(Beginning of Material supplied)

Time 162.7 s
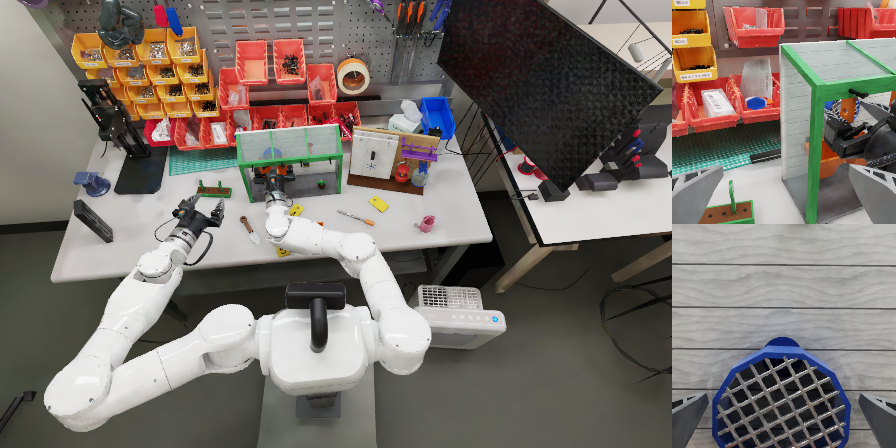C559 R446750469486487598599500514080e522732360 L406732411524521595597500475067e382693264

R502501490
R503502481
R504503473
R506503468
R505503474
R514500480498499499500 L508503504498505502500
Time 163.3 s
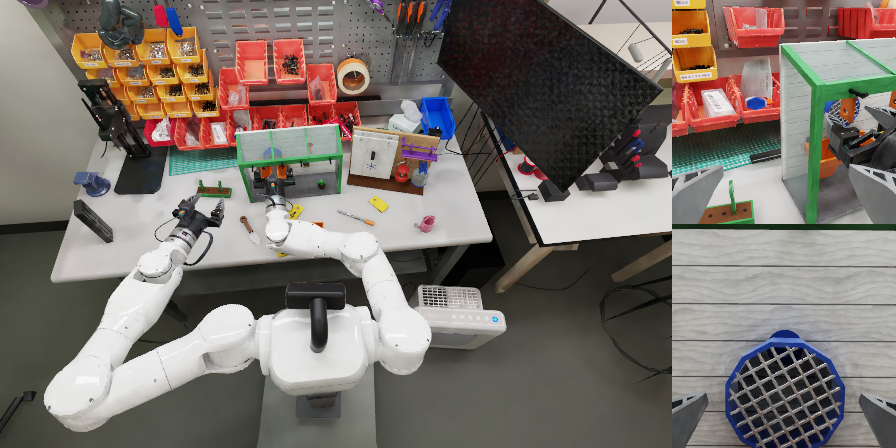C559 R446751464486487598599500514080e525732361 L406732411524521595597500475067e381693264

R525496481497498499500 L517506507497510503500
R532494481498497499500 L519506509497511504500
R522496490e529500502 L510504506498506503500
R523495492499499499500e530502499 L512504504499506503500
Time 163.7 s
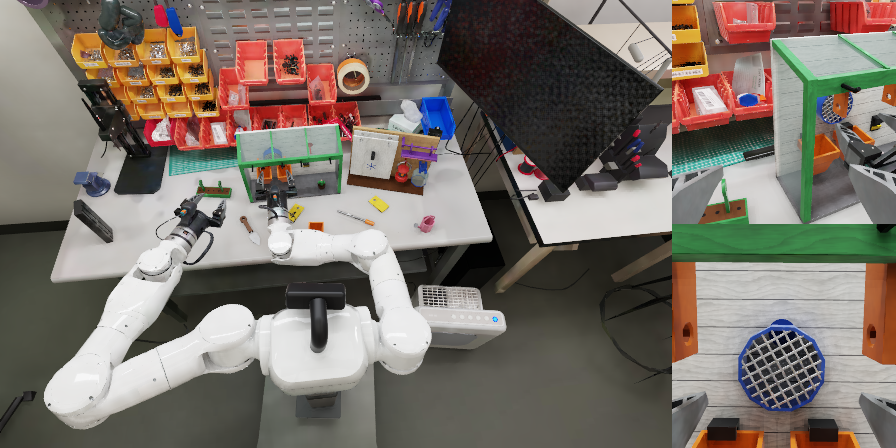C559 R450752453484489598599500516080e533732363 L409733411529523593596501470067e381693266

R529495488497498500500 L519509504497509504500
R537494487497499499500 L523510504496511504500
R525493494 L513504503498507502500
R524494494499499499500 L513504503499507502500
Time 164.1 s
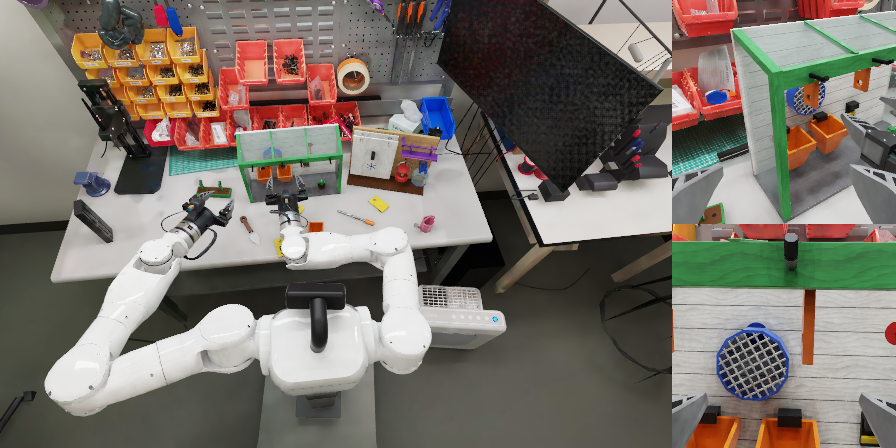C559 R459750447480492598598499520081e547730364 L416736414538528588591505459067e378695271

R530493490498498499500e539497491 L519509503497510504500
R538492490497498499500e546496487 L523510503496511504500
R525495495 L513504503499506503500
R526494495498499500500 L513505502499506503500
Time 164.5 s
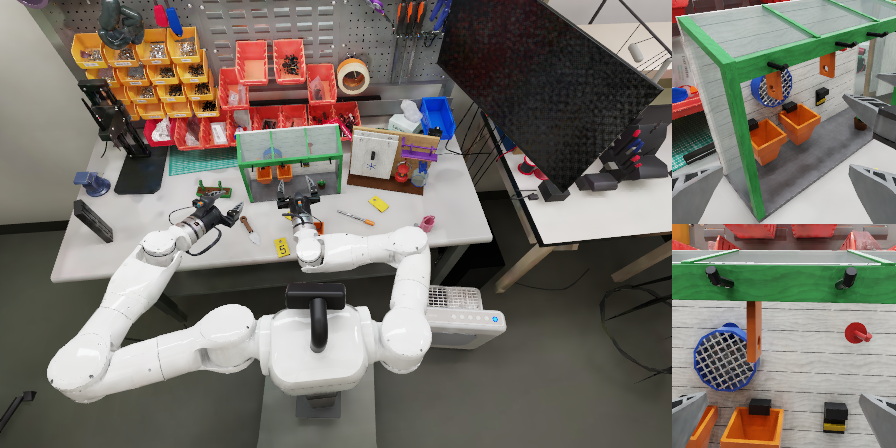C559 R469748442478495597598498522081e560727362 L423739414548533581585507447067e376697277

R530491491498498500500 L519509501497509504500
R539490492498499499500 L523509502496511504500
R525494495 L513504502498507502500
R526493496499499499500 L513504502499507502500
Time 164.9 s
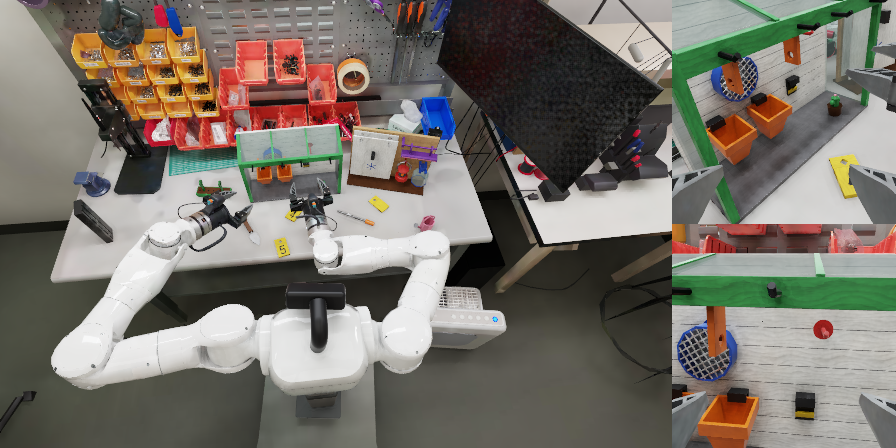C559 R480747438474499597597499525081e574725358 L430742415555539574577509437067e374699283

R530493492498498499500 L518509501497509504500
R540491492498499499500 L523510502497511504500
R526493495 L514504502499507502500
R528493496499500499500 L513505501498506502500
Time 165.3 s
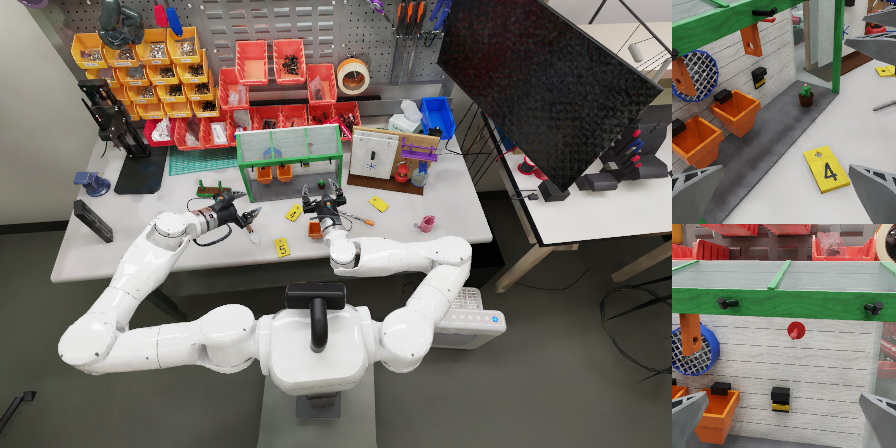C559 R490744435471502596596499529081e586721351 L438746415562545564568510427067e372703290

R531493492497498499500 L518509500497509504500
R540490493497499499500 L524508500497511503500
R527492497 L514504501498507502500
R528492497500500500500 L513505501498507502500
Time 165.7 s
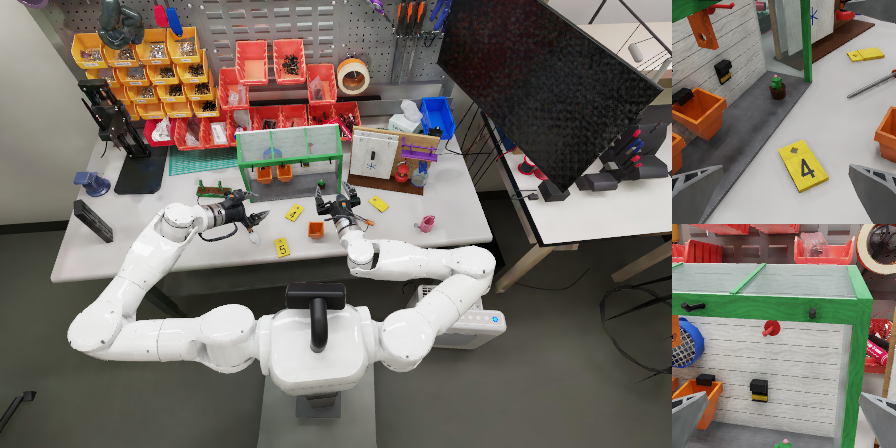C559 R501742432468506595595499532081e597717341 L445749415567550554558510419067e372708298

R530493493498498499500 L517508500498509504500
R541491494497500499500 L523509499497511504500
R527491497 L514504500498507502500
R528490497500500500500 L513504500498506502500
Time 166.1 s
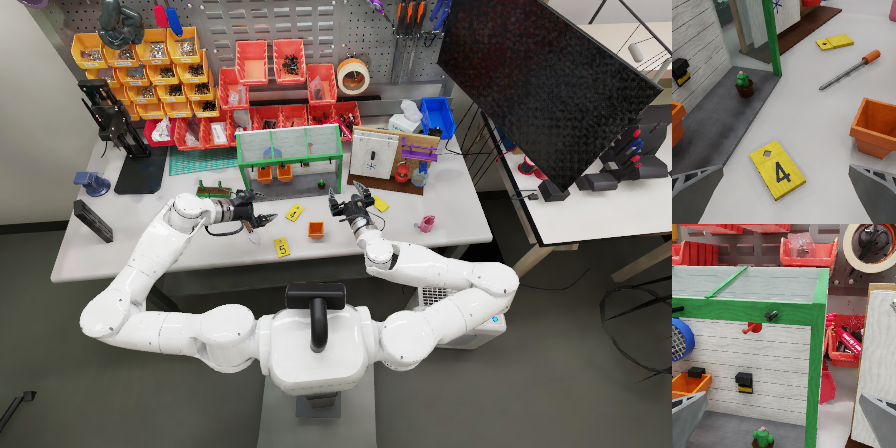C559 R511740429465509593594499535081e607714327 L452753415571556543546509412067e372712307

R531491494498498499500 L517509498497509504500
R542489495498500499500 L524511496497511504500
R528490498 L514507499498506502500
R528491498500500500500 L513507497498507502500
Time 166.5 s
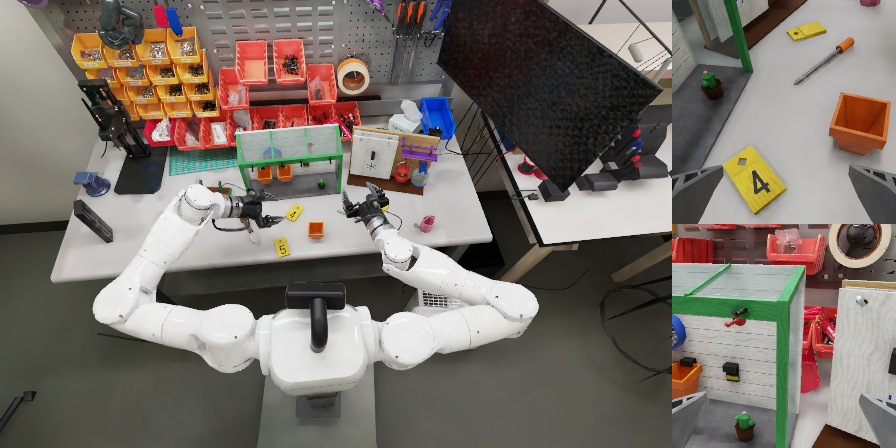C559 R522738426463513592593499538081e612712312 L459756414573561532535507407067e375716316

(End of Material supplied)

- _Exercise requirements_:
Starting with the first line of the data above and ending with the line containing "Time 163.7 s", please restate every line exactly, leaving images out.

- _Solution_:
Time 162.7 s
C559 R446750469486487598599500514080e522732360 L406732411524521595597500475067e382693264

R502501490
R503502481
R504503473
R506503468
R505503474
R514500480498499499500 L508503504498505502500
Time 163.3 s
C559 R446751464486487598599500514080e525732361 L406732411524521595597500475067e381693264

R525496481497498499500 L517506507497510503500
R532494481498497499500 L519506509497511504500
R522496490e529500502 L510504506498506503500
R523495492499499499500e530502499 L512504504499506503500
Time 163.7 s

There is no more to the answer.